The next obvious question of course is how to set the n_epochs to make sure they are high enough.
Also, would be nice to know how many epochs actually run when n_epochs is set to None or left unset (None by default). I tried checking the UMAP object n_epochs argument but it's None. From the plots, it seems to be pretty close to 100, since None and 100 are very similar.
The training dataset is 15000 rows and 784 columns, and according to docs https://docs.rapids.ai/api/cuml/nightly/api/#umap

n_epochs: int (optional, default None)
The number of training epochs to be used in optimizing the low dimensional embedding. Larger values result in more accurate embeddings. If None is specified a value will be selected based on the size of the input dataset (200 for large datasets, 500 for small).

But it's not clear what is a small or large dataset. It's also not explained in the CPU implementation docs https://umap-learn.readthedocs.io/en/latest/api.html.

PS cupy.array and np.float32 explicitly declared are not needed
PSS Indeed, I don't expect the CPU and GPU plots to be identical, just as I don't expect two GPU plots to be identical if random_state is not set to the same value on both. However, they should show more or less the same overall trend, I think

[antortjim]

Dear @viclafargue I am still very interested in this. Is there some logic to how much n_epochs should be set to? Or is it only trial and error? Thanks!

[viclafargue]

I think that there is no solid rule about the best value to use. If you want to know more about this, it might be interesting to read Leland McInnes papers. But, in general terms, the goal of dimensionality reduction is to obtain a representative output. Then, adjusting hyperparameters comes down to testing the trustworthiness of the embeddings for different values. cuml.metrics.trustworthiness.trustworthiness offers a GPU accelerated calculation of such value.

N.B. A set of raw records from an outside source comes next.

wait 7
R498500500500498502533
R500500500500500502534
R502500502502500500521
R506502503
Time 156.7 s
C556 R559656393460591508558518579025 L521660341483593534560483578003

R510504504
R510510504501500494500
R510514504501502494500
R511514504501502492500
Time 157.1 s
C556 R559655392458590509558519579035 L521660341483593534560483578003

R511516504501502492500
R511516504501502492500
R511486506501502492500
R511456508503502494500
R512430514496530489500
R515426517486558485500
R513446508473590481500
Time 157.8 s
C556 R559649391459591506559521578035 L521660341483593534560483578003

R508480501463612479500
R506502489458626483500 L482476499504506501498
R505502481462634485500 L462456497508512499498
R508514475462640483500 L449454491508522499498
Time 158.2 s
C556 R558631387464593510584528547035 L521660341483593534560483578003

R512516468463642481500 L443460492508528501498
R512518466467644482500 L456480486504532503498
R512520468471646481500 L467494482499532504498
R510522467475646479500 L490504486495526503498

cc @cjnolet who might have more info about this

[antortjim]

Wouldn't it make sense to use the worthiness metric as a measure of "convergence" akin to the loss function during backpropagation, so that cuml UMAP runs until either the number of epochs provided is exhausted OR the worthiness reaches a high enough value (aka early stop)?

[antortjim]

Also, I am not sure what trustworthiness value is adequate, would for example 0.8 be high enough? I see very significant differences in output quality with trustworthiness of 0.8 and 0.9 i.e. I would not tell from the trustworthiness that the quality is so different

[cjnolet]

@antortjim in general, the relationship that the trustworthiness score has to UMAP's objective is similar to that which a score like categorical accuracy might have to categorical cross-entropy. Accuracy, by example, is a more general score for classifiers while categorical cross entropy is specific to an algorithm's objective. We can use accuracy to measure the quality of results for any categorical classifier and we can use trustworthiness to measure the quality of any manifold learning algorithm. Trustworthiness measures the degree to which the neighborhoods in the output space preserve local neighborhood structure (by literally comparing knn results) from the input space. In general, youll expect to see reasonably well-preserved results around 0.91 and above, while a trustworthiness of 0.8 and below might preserve some neighborhoods while other could still looking like random noise.

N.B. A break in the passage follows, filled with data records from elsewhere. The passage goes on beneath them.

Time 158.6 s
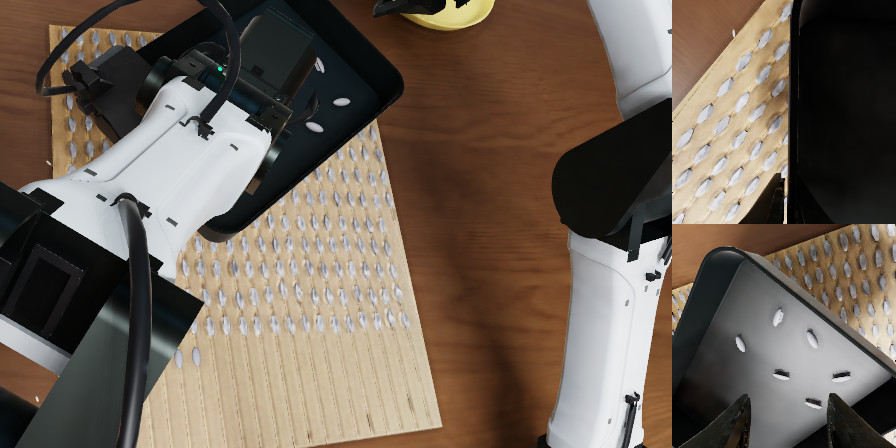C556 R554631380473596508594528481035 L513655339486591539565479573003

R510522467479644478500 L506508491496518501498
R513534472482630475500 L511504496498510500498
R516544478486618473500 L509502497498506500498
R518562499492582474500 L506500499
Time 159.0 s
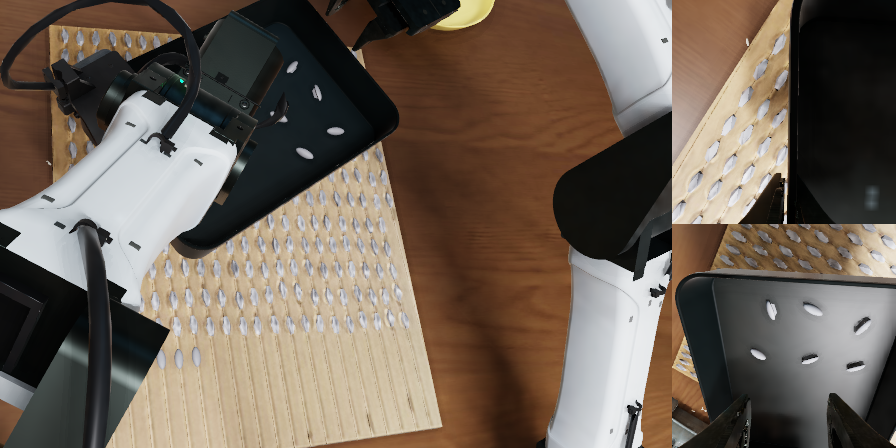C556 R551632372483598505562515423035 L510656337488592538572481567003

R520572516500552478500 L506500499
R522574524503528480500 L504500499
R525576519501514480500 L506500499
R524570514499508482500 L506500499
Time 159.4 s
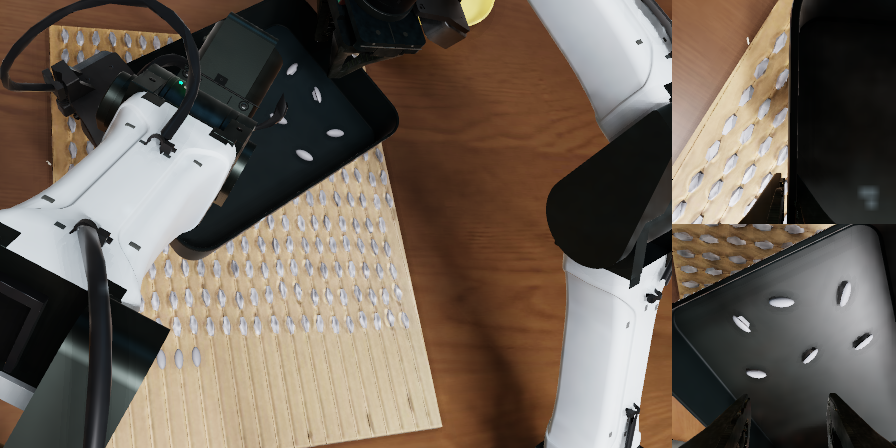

All that being said, there is a known bug with our laplacian eigenmaps (aka spectral) initialization solver, and the resulting embedding quality can sometimes (but not always) be improved by increasing the number of epochs. Please note that this is in addition to, and not mutually exclusive of, what Victor pointed out- the initialization and parallelization of the algorithms does still cause slightly different behaviors, which can cause slightly different results with the same parameter settings.

One thing to try might be to set "init=random" to ignore differences that are specific to the spectral initialization. Another common technique that could improve the quality with spectral initialization is to run the points through a PCA before calling UMAP.

[antortjim]

Thank you @cjnolet and sorry for getting back here late. My take-home message then is that the trustworthiness cannot be used as a measurement of convergence, but a measurement of correctness, and in order to ensure convergence I need to pass a high enough n_epochs.